Chitphakdithai Nicha, Duncan James S
Department of Biomedical Engineering, Yale University, New Haven, CT, USA.
Med Image Comput Comput Assist Interv. 2010;13(Pt 1):367-74. doi: 10.1007/978-3-642-15705-9_45.
Registration of preoperative and postresection images is often needed to evaluate the effectiveness of treatment.
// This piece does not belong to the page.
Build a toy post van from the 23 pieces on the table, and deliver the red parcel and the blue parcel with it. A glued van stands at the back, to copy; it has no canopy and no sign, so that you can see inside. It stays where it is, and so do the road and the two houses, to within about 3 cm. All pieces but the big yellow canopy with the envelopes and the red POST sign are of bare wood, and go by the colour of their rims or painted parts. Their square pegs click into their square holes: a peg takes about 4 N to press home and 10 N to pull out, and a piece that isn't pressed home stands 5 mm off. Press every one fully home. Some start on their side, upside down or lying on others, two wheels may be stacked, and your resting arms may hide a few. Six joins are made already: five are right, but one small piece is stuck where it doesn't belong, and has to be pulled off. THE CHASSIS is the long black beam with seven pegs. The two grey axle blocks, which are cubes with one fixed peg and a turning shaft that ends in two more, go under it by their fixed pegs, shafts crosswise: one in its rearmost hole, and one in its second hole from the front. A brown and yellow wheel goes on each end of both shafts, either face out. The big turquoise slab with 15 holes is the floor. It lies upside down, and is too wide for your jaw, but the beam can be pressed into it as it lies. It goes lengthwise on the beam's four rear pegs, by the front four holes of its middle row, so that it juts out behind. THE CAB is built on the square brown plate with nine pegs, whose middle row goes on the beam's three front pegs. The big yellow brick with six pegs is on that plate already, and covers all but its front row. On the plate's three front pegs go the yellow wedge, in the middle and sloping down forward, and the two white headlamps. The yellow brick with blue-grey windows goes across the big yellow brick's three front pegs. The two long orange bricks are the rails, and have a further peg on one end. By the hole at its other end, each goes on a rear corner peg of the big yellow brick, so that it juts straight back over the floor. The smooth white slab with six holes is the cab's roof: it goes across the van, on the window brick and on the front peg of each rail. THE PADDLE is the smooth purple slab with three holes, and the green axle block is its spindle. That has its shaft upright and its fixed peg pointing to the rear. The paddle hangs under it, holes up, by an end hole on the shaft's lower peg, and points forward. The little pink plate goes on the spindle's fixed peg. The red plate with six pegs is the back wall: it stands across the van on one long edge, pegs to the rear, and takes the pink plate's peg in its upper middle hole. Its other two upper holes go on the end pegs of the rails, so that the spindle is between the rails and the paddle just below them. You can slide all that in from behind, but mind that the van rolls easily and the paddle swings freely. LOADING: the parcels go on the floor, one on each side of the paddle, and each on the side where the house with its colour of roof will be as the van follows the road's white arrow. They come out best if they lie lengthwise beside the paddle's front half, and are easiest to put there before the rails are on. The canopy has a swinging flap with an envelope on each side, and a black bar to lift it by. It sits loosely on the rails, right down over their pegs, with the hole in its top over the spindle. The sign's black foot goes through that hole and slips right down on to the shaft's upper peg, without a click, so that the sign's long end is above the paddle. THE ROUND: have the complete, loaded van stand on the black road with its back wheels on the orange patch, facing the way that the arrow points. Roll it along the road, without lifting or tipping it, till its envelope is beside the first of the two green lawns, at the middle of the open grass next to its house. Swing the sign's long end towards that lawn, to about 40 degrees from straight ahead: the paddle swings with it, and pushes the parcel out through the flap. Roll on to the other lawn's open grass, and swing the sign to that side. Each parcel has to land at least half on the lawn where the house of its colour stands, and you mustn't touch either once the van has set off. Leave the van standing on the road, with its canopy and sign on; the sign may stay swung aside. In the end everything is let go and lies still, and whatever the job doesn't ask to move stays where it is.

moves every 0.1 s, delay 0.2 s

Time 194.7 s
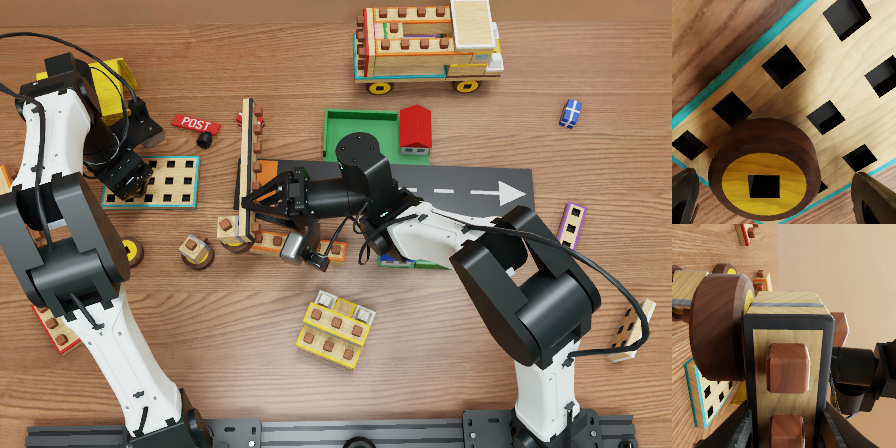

While several non-rigid registration methods exist, most would be unable to accurately align these types of datasets due to the absence of tissue in one image. Here we present a joint registration and segmentation algorithm which handles the missing correspondence problem. An intensity-based prior is used to aid in the segmentation of the resection region from voxels with valid correspondences in the two images. The problem is posed in a maximum a posteriori (MAP) framework and optimized using the expectation-maximization (EM) algorithm. Results on both synthetic and real data show our method improved image alignment compared to a traditional non-rigid registration algorithm as well as a method using a robust error kernel in the registration similarity metric.
通常需要对术前和切除后图像进行配准,以评估治疗效果。虽然存在几种非刚性配准方法,但由于其中一幅图像中没有组织,大多数方法无法准确对齐这些类型的数据集。在此,我们提出一种联合配准和分割算法,该算法可处理对应关系缺失的问题。基于强度的先验用于辅助从两幅图像中具有有效对应关系的体素中分割出切除区域。该问题在最大后验概率(MAP)框架中提出,并使用期望最大化(EM)算法进行优化。合成数据和真实数据的结果均表明,与传统的非刚性配准算法以及在配准相似性度量中使用鲁棒误差核的方法相比,我们的方法改善了图像对齐效果。